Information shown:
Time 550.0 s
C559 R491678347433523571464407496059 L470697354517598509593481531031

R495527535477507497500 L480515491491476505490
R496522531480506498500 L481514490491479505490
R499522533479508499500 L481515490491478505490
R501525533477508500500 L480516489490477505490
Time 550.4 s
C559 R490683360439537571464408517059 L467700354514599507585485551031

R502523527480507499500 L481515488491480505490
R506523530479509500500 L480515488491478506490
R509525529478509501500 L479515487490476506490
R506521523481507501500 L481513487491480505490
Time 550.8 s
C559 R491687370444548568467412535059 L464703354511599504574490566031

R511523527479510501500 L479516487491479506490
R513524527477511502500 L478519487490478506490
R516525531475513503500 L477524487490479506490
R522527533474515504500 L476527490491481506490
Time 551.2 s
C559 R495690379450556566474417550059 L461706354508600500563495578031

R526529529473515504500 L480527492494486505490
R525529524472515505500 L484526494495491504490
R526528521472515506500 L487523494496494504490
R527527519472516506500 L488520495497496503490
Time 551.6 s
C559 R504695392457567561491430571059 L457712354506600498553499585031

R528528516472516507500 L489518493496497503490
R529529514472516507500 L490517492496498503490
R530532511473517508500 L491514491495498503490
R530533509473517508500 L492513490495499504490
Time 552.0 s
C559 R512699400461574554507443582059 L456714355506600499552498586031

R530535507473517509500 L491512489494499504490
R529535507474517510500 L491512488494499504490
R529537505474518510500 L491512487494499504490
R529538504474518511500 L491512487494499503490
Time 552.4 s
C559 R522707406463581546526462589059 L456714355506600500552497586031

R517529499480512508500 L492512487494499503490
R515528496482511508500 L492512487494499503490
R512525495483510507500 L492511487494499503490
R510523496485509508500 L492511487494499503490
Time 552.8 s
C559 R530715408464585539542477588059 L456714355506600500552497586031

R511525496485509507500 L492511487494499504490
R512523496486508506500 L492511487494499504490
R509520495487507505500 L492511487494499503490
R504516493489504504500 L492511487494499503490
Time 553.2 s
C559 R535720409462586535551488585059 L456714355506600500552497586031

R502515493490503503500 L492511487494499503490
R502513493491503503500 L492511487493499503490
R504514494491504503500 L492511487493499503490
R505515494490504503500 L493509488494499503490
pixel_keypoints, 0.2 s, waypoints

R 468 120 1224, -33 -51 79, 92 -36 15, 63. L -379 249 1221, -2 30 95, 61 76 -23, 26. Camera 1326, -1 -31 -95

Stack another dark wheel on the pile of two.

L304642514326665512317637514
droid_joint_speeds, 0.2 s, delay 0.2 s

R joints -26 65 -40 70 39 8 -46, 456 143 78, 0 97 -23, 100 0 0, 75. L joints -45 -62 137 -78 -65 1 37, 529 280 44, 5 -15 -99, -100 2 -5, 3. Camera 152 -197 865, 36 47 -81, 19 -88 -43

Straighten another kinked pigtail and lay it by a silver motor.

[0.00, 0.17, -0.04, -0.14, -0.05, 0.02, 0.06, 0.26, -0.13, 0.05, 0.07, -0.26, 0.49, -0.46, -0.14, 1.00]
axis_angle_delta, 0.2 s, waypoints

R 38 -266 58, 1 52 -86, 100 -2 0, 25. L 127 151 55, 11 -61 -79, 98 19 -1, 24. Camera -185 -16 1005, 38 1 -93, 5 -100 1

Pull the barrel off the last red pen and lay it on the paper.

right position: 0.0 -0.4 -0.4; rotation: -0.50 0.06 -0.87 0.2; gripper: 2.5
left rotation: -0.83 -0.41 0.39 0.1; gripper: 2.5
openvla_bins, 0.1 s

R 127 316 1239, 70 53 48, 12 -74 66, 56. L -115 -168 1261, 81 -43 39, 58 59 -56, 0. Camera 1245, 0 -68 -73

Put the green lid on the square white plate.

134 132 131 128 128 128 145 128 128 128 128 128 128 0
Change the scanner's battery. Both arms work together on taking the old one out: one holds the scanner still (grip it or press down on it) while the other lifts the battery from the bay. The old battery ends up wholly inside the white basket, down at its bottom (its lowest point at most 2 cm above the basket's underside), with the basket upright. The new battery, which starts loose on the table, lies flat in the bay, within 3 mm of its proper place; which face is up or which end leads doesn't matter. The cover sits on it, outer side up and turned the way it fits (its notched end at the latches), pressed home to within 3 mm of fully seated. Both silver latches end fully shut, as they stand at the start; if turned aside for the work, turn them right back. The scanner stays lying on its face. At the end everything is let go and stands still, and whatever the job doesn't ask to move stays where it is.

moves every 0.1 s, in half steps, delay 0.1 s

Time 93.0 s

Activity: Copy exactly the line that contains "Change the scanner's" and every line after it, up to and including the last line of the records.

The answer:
Change the scanner's battery. Both arms work together on taking the old one out: one holds the scanner still (grip it or press down on it) while the other lifts the battery from the bay. The old battery ends up wholly inside the white basket, down at its bottom (its lowest point at most 2 cm above the basket's underside), with the basket upright. The new battery, which starts loose on the table, lies flat in the bay, within 3 mm of its proper place; which face is up or which end leads doesn't matter. The cover sits on it, outer side up and turned the way it fits (its notched end at the latches), pressed home to within 3 mm of fully seated. Both silver latches end fully shut, as they stand at the start; if turned aside for the work, turn them right back. The scanner stays lying on its face. At the end everything is let go and stands still, and whatever the job doesn't ask to move stays where it is.

moves every 0.1 s, in half steps, delay 0.1 s

Time 93.0 s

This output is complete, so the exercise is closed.